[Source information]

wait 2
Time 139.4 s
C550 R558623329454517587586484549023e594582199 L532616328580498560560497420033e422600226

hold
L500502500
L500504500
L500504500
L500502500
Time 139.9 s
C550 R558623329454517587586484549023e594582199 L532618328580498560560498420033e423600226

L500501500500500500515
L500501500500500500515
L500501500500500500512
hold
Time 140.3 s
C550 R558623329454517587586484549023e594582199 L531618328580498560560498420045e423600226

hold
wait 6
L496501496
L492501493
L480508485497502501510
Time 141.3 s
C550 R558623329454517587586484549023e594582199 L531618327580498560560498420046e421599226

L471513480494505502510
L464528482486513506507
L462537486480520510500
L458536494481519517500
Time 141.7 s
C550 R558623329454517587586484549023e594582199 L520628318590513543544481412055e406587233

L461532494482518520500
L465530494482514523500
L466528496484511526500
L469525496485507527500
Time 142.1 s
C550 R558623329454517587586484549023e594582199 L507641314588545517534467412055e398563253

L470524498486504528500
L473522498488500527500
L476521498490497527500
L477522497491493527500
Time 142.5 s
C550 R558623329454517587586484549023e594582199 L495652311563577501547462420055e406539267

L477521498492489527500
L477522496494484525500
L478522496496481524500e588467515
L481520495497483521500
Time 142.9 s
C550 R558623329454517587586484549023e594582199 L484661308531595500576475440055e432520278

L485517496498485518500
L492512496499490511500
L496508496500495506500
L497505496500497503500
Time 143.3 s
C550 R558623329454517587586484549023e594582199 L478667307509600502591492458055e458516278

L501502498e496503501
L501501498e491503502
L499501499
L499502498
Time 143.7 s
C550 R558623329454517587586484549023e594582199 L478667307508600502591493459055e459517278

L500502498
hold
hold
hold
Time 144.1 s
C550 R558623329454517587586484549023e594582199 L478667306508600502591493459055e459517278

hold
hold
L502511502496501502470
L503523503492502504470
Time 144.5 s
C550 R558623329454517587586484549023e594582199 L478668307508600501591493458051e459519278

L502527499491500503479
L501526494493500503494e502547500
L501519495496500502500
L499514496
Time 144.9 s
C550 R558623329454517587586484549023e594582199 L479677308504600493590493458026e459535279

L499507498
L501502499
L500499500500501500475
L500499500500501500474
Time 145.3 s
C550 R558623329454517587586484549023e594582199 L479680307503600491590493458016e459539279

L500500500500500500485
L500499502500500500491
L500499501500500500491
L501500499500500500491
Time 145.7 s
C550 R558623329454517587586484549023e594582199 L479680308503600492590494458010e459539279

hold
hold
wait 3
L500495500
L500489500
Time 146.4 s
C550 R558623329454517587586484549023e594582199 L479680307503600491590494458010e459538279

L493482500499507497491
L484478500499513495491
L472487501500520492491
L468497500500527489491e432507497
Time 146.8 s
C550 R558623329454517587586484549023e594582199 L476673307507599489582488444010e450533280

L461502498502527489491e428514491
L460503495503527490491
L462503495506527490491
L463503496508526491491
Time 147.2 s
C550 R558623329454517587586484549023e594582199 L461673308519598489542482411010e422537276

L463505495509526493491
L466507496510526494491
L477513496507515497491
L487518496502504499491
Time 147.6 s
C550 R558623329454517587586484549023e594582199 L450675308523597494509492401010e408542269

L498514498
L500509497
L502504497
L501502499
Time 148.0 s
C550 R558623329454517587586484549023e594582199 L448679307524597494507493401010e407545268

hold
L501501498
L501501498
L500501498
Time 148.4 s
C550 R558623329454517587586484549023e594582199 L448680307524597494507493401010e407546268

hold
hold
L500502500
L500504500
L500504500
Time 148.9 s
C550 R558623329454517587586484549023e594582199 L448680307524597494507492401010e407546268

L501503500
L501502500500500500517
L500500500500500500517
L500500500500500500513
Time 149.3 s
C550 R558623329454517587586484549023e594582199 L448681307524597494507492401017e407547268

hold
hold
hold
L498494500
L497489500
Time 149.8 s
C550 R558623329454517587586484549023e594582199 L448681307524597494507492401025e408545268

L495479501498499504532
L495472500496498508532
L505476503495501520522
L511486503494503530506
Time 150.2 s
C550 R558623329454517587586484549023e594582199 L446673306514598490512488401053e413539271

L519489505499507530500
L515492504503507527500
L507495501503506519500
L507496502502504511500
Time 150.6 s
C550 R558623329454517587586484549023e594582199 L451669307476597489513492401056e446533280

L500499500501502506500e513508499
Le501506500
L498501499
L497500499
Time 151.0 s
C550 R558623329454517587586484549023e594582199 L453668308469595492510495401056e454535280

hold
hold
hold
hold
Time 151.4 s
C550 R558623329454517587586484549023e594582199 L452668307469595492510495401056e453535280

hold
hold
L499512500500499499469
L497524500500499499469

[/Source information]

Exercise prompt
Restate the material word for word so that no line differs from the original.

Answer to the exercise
wait 2
Time 139.4 s
C550 R558623329454517587586484549023e594582199 L532616328580498560560497420033e422600226

hold
L500502500
L500504500
L500504500
L500502500
Time 139.9 s
C550 R558623329454517587586484549023e594582199 L532618328580498560560498420033e423600226

L500501500500500500515
L500501500500500500515
L500501500500500500512
hold
Time 140.3 s
C550 R558623329454517587586484549023e594582199 L531618328580498560560498420045e423600226

hold
wait 6
L496501496
L492501493
L480508485497502501510
Time 141.3 s
C550 R558623329454517587586484549023e594582199 L531618327580498560560498420046e421599226

L471513480494505502510
L464528482486513506507
L462537486480520510500
L458536494481519517500
Time 141.7 s
C550 R558623329454517587586484549023e594582199 L520628318590513543544481412055e406587233

L461532494482518520500
L465530494482514523500
L466528496484511526500
L469525496485507527500
Time 142.1 s
C550 R558623329454517587586484549023e594582199 L507641314588545517534467412055e398563253

L470524498486504528500
L473522498488500527500
L476521498490497527500
L477522497491493527500
Time 142.5 s
C550 R558623329454517587586484549023e594582199 L495652311563577501547462420055e406539267

L477521498492489527500
L477522496494484525500
L478522496496481524500e588467515
L481520495497483521500
Time 142.9 s
C550 R558623329454517587586484549023e594582199 L484661308531595500576475440055e432520278

L485517496498485518500
L492512496499490511500
L496508496500495506500
L497505496500497503500
Time 143.3 s
C550 R558623329454517587586484549023e594582199 L478667307509600502591492458055e458516278

L501502498e496503501
L501501498e491503502
L499501499
L499502498
Time 143.7 s
C550 R558623329454517587586484549023e594582199 L478667307508600502591493459055e459517278

L500502498
hold
hold
hold
Time 144.1 s
C550 R558623329454517587586484549023e594582199 L478667306508600502591493459055e459517278

hold
hold
L502511502496501502470
L503523503492502504470
Time 144.5 s
C550 R558623329454517587586484549023e594582199 L478668307508600501591493458051e459519278

L502527499491500503479
L501526494493500503494e502547500
L501519495496500502500
L499514496
Time 144.9 s
C550 R558623329454517587586484549023e594582199 L479677308504600493590493458026e459535279

L499507498
L501502499
L500499500500501500475
L500499500500501500474
Time 145.3 s
C550 R558623329454517587586484549023e594582199 L479680307503600491590493458016e459539279

L500500500500500500485
L500499502500500500491
L500499501500500500491
L501500499500500500491
Time 145.7 s
C550 R558623329454517587586484549023e594582199 L479680308503600492590494458010e459539279

hold
hold
wait 3
L500495500
L500489500
Time 146.4 s
C550 R558623329454517587586484549023e594582199 L479680307503600491590494458010e459538279

L493482500499507497491
L484478500499513495491
L472487501500520492491
L468497500500527489491e432507497
Time 146.8 s
C550 R558623329454517587586484549023e594582199 L476673307507599489582488444010e450533280

L461502498502527489491e428514491
L460503495503527490491
L462503495506527490491
L463503496508526491491
Time 147.2 s
C550 R558623329454517587586484549023e594582199 L461673308519598489542482411010e422537276

L463505495509526493491
L466507496510526494491
L477513496507515497491
L487518496502504499491
Time 147.6 s
C550 R558623329454517587586484549023e594582199 L450675308523597494509492401010e408542269

L498514498
L500509497
L502504497
L501502499
Time 148.0 s
C550 R558623329454517587586484549023e594582199 L448679307524597494507493401010e407545268

hold
L501501498
L501501498
L500501498
Time 148.4 s
C550 R558623329454517587586484549023e594582199 L448680307524597494507493401010e407546268

hold
hold
L500502500
L500504500
L500504500
Time 148.9 s
C550 R558623329454517587586484549023e594582199 L448680307524597494507492401010e407546268

L501503500
L501502500500500500517
L500500500500500500517
L500500500500500500513
Time 149.3 s
C550 R558623329454517587586484549023e594582199 L448681307524597494507492401017e407547268

hold
hold
hold
L498494500
L497489500
Time 149.8 s
C550 R558623329454517587586484549023e594582199 L448681307524597494507492401025e408545268

L495479501498499504532
L495472500496498508532
L505476503495501520522
L511486503494503530506
Time 150.2 s
C550 R558623329454517587586484549023e594582199 L446673306514598490512488401053e413539271

L519489505499507530500
L515492504503507527500
L507495501503506519500
L507496502502504511500
Time 150.6 s
C550 R558623329454517587586484549023e594582199 L451669307476597489513492401056e446533280

L500499500501502506500e513508499
Le501506500
L498501499
L497500499
Time 151.0 s
C550 R558623329454517587586484549023e594582199 L453668308469595492510495401056e454535280

hold
hold
hold
hold
Time 151.4 s
C550 R558623329454517587586484549023e594582199 L452668307469595492510495401056e453535280

hold
hold
L499512500500499499469
L497524500500499499469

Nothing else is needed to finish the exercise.